“I am not sleeping,” murmured Jeanne. “I know very well you are there.”
On hearing her speak they were overjoyed. Their hands parted; beyond this they had no desires. The improvement in the child’s condition was to them satisfaction and peace.
“Are you feeling better, my darling?” asked Helene, when she saw her stirring.
Jeanne made no immediate reply, and when she spoke it was dreamingly.
“Oh, yes! I don’t feel anything now. But I can hear you, and that pleases me.”
After the lapse of a moment, she opened her eyes with an effort and looked at them. Then an angelic smile crossed her face, and her eyelids dropped once more.

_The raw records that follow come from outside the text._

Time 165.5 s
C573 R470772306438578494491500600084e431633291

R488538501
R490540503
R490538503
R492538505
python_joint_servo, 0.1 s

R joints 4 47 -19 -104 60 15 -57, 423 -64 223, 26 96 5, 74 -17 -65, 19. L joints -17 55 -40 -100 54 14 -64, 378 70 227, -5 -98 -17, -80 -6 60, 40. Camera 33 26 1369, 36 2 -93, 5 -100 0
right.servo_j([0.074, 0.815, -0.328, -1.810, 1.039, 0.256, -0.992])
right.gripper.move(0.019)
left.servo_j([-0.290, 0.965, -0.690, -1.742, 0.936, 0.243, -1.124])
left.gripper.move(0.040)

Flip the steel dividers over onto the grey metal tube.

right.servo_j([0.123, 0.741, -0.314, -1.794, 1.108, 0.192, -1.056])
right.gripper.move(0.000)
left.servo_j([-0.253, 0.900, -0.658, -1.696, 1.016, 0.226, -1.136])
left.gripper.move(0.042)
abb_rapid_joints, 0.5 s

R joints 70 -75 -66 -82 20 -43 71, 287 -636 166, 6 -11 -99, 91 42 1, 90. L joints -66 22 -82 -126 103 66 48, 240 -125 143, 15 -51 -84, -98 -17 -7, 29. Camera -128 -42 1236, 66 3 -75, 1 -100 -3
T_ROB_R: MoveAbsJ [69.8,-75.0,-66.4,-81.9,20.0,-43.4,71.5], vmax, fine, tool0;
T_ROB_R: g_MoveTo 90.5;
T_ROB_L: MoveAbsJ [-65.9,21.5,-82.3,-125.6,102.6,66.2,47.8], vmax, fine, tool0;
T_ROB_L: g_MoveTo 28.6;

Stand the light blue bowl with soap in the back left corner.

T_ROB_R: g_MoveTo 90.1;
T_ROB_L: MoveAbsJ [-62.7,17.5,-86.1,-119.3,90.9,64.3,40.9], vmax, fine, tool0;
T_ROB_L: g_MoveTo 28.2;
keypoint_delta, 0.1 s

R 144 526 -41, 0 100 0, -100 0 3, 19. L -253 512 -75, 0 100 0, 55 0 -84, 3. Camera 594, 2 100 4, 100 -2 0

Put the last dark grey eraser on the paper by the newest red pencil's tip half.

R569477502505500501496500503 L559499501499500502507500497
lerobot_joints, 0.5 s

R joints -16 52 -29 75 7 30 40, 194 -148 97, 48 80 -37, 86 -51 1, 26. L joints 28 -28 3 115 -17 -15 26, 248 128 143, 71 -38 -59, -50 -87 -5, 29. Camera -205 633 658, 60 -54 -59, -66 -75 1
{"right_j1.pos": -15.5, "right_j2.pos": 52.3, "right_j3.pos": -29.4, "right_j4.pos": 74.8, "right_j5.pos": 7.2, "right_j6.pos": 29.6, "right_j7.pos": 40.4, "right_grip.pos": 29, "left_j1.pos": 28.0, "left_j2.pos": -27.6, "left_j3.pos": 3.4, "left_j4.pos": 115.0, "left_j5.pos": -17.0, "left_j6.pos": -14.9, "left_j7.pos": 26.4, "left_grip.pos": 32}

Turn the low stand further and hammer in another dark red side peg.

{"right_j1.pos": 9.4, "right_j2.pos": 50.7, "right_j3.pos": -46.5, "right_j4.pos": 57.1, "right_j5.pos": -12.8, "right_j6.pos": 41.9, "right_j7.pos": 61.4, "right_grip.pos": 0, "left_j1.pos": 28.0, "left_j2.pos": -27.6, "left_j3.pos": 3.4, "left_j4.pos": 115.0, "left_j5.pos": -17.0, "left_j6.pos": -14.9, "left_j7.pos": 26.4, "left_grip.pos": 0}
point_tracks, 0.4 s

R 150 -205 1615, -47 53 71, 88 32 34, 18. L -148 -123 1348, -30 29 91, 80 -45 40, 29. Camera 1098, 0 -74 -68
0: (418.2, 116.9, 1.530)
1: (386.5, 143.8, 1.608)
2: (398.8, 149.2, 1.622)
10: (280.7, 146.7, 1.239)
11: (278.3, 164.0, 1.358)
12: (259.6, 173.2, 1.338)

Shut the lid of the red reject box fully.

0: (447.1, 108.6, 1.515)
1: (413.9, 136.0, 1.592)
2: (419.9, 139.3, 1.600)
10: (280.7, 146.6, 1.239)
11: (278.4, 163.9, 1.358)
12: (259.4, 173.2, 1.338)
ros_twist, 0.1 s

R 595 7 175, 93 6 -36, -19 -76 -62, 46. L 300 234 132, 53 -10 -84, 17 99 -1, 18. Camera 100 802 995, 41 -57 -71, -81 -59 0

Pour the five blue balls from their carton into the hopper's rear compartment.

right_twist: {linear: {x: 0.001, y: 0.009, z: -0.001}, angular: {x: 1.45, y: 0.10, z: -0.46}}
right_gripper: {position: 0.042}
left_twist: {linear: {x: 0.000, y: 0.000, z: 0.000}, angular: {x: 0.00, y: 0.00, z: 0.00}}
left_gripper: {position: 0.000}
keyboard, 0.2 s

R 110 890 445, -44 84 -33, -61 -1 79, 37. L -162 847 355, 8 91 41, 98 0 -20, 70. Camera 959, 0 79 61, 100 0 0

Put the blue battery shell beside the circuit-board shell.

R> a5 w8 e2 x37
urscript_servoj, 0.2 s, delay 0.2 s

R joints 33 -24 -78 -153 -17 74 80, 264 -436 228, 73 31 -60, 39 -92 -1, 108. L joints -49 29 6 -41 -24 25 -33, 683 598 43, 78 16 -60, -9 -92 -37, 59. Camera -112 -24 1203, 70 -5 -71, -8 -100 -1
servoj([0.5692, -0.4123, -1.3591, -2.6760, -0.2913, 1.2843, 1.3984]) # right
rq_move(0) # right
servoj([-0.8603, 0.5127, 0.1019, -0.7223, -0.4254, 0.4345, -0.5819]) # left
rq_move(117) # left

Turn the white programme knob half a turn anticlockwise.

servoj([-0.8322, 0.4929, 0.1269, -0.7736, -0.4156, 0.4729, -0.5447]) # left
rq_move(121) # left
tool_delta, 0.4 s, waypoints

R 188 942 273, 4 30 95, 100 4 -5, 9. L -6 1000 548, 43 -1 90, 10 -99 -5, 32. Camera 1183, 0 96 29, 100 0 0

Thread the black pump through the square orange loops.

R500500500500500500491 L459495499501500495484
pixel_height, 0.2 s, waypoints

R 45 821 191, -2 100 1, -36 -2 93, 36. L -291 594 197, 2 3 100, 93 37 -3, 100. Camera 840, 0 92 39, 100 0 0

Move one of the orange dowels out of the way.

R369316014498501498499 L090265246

On the morrow, when the Abbe and Monsieur Rambaud made their appearance, Helene gave way to a shrug of impatience. They were now a disturbing element in her happy nest. As they went on questioning her, shaking with fear lest they might receive bad tidings, she had the cruelty to reply that Jeanne was no better. She spoke without consideration, driven to this strait by the selfish desire of treasuring for herself and Henri the bliss of having rescued Jeanne from death, and of alone knowing this to be so. What was their reason for seeking a share in her happiness? It belonged to Henri and herself, and had it been known to another would have seemed to her impaired in value. To her imagination it would have been as though a stranger were participating in her love.
The priest, however, approached the bed.
“Jeanne, ’tis we, your old friends. Don’t you know us?”
She nodded gravely to them in recognition, but she was unwilling to speak to them; she was in a thoughtful mood, and she cast a look full of meaning on her mother. The two poor men went away more heartbroken than on any previous evening.
Three days later Henri allowed his patient her first boiled egg. It was a matter of the highest importance. Jeanne’s mind was made up to eat it with none present but her mother and the doctor, and the door must be closed. As it happened, Monsieur Rambaud was present at the moment; and when Helene began to spread a napkin, by way of tablecloth, on the bed, the child whispered in her ear: “Wait a moment—when he has gone.”
And as soon as he had left them she burst out: “Now, quick! quick! It’s far nicer when there’s nobody but ourselves.”